Applying biomaterials to cancer immunotherapy
Cancer immunotherapy is one of the primary areas of growth in biomaterials research that I am most interested in. Immunotherapy is about precision – you are convincing the immune system to reject cancer, which requires a targeted approach using more sophisticated types of drugs like antibodies and cytokines. Analogous to chemotherapy, biomaterials are used to deliver immunotherapy drugs such as immune checkpoint inhibitors (PD-1 targeting antibodies for example) with the goal of prolonging release and reducing the number of administrations.
Another exciting area of research is in biomaterials-based ‘cancer vaccines’ to train the immune system to recognise an existing tumour like how traditional vaccines train the immune system to recognise a virus. Several different biomaterial formats, such as polymer scaffolds, hydrogels, and nanoparticles are under investigation to deliver cancer vaccine components and enhance immune stimulation against the cancer.
Continuing with the theme of drug delivery, the biomaterial acts to concentrate and prolong exposure to the cancer vaccine enabling greater immune activity. In the case of biomaterial scaffolds, remember that every implant initiates inflammation. This inflammatory response includes immune cells that are very important to an effective vaccine response, such as dendritic cells. Therefore, the biomaterial scaffold both delivers immune stimulating compounds and acts as an immune stimulator itself in a synergistic fashion.

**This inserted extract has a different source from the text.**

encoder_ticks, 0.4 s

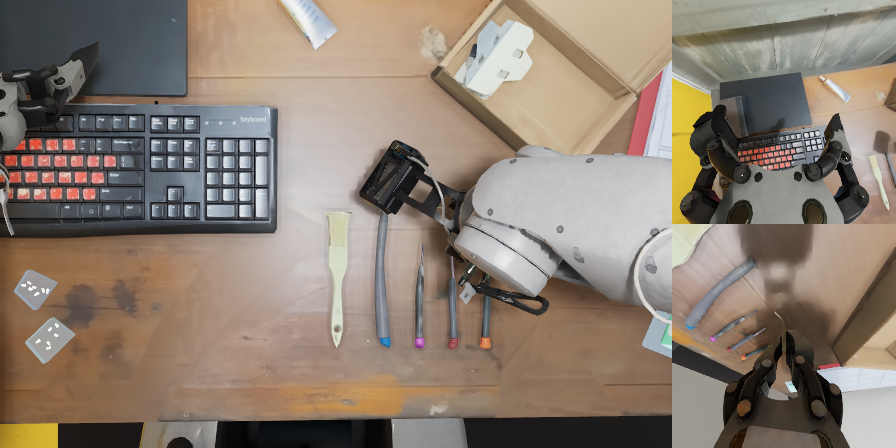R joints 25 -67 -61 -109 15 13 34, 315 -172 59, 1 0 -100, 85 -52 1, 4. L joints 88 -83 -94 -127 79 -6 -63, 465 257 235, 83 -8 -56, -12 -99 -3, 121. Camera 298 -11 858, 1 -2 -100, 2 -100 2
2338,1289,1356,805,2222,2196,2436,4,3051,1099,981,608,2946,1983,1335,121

There are many more examples out there than these. The complexity of the immune system has driven innovative biomaterials approaches. Analogous to tissue engineering scaffolds, there are CAR-T cell scaffolds where CAR-T cells are seeded onto scaffolds designed to promote their survival and induce proliferation when implanted near a tumour. Other examples include artificial immune cells, which are biomaterial microparticles modified with immune cell-mimicking molecules on the surface. These immune receptors and ligands interact with immune cells to provide anti-tumour activating signals.

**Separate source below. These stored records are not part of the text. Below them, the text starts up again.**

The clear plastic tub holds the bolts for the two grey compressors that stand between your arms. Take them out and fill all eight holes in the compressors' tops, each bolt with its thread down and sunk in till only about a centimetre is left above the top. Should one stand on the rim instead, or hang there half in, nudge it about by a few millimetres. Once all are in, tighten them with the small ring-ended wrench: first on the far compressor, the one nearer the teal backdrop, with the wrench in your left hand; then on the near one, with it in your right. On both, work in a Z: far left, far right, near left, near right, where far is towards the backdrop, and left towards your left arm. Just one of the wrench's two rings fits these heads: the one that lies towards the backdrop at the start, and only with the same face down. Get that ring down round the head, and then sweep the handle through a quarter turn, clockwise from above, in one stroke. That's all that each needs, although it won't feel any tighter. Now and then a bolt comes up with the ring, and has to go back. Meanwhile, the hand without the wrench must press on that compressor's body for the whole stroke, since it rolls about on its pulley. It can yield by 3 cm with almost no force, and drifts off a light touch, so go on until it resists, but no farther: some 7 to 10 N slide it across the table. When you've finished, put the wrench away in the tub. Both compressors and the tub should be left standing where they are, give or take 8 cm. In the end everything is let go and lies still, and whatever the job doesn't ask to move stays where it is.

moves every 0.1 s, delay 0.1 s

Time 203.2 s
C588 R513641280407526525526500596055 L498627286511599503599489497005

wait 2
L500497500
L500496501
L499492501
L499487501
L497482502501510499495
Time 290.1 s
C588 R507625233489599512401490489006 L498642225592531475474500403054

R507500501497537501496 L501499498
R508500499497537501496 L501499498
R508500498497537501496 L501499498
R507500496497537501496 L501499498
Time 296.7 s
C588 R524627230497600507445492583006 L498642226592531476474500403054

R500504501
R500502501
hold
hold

Biomaterials to improve cancer detection
The most frequently used clinical applications are as contrast agents for imaging tumours, using techniques such as MRI or CT scans. Again, biomaterial nanoparticles have several advantages. Their composition can be adjusted to provide different types and degrees of contrast for imaging, and to prolong retention in the body.
Importantly, cancer cell-binding molecules can be chemically attached to the surface of the particle. These enable the nanoparticles to selectively bind to and accumulate around cancer cells making them easier to detect with imaging.

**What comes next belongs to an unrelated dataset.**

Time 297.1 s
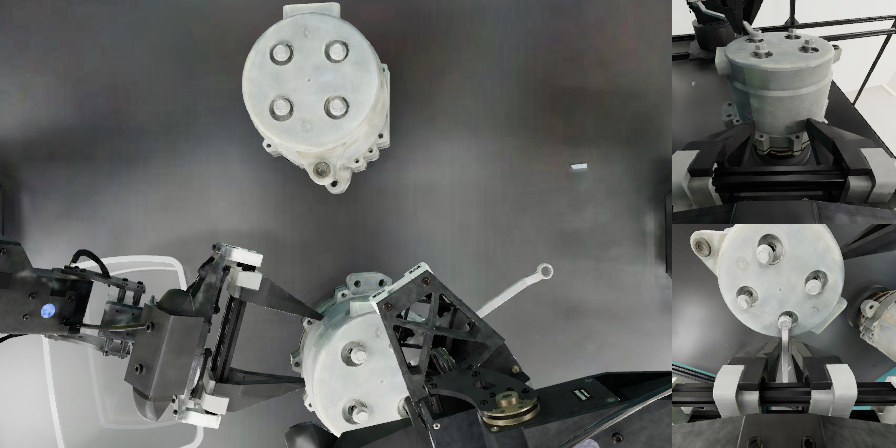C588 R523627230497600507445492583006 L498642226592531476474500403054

It’s not only about nanoparticles though. A recent study in mice took a unique approach and used an implantable biomaterial disc as a sensor for tumour formation. This takes advantage of the universal truth that every implanted biomaterial initiates an inflammatory response of some kind. In this case, they found that the body-wide changes that occur during cancer also affects the natural immune response to the biomaterial. By taking a biopsy of the implanted biomaterial, they could determine whether cancer was growing anywhere else. Importantly, their data suggests the changes are more sensitive than blood sampling aka liquid biopsy so the immune response to the biomaterial seems to amplify the signal.